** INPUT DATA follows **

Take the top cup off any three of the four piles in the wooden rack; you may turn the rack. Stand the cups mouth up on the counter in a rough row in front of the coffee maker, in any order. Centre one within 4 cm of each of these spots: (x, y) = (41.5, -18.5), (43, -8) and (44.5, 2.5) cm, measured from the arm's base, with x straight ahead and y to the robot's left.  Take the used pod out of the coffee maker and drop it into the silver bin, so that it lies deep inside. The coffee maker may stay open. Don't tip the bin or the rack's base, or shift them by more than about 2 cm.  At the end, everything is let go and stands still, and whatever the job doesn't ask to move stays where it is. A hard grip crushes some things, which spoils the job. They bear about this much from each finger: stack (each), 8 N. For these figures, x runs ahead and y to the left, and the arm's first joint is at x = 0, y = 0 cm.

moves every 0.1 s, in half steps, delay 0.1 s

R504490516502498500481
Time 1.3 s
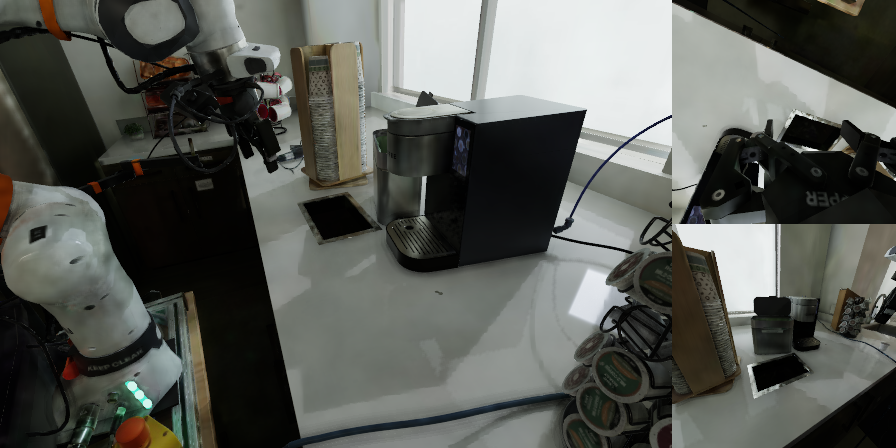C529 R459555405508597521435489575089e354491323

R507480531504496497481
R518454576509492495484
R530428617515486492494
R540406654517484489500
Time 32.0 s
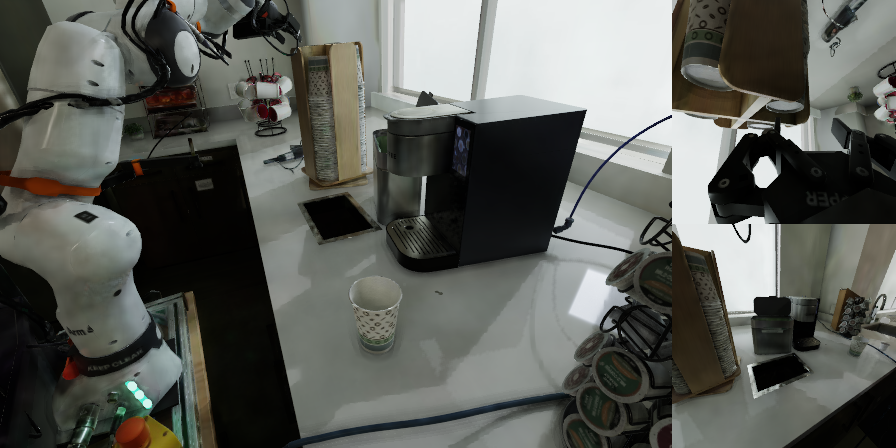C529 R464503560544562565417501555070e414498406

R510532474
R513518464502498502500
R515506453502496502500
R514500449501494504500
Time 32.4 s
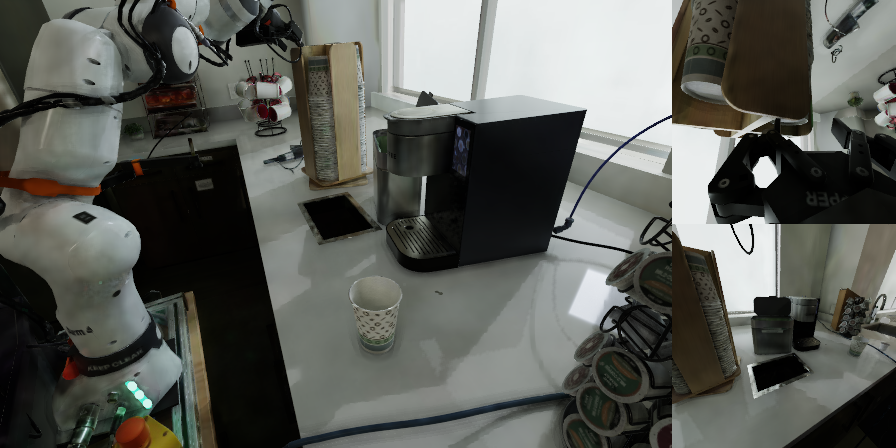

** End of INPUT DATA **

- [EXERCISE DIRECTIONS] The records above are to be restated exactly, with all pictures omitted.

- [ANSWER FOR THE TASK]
Take the top cup off any three of the four piles in the wooden rack; you may turn the rack. Stand the cups mouth up on the counter in a rough row in front of the coffee maker, in any order. Centre one within 4 cm of each of these spots: (x, y) = (41.5, -18.5), (43, -8) and (44.5, 2.5) cm, measured from the arm's base, with x straight ahead and y to the robot's left.  Take the used pod out of the coffee maker and drop it into the silver bin, so that it lies deep inside. The coffee maker may stay open. Don't tip the bin or the rack's base, or shift them by more than about 2 cm.  At the end, everything is let go and stands still, and whatever the job doesn't ask to move stays where it is. A hard grip crushes some things, which spoils the job. They bear about this much from each finger: stack (each), 8 N. For these figures, x runs ahead and y to the left, and the arm's first joint is at x = 0, y = 0 cm.

moves every 0.1 s, in half steps, delay 0.1 s

R504490516502498500481
Time 1.3 s
C529 R459555405508597521435489575089e354491323

R507480531504496497481
R518454576509492495484
R530428617515486492494
R540406654517484489500
Time 32.0 s
C529 R464503560544562565417501555070e414498406

R510532474
R513518464502498502500
R515506453502496502500
R514500449501494504500
Time 32.4 s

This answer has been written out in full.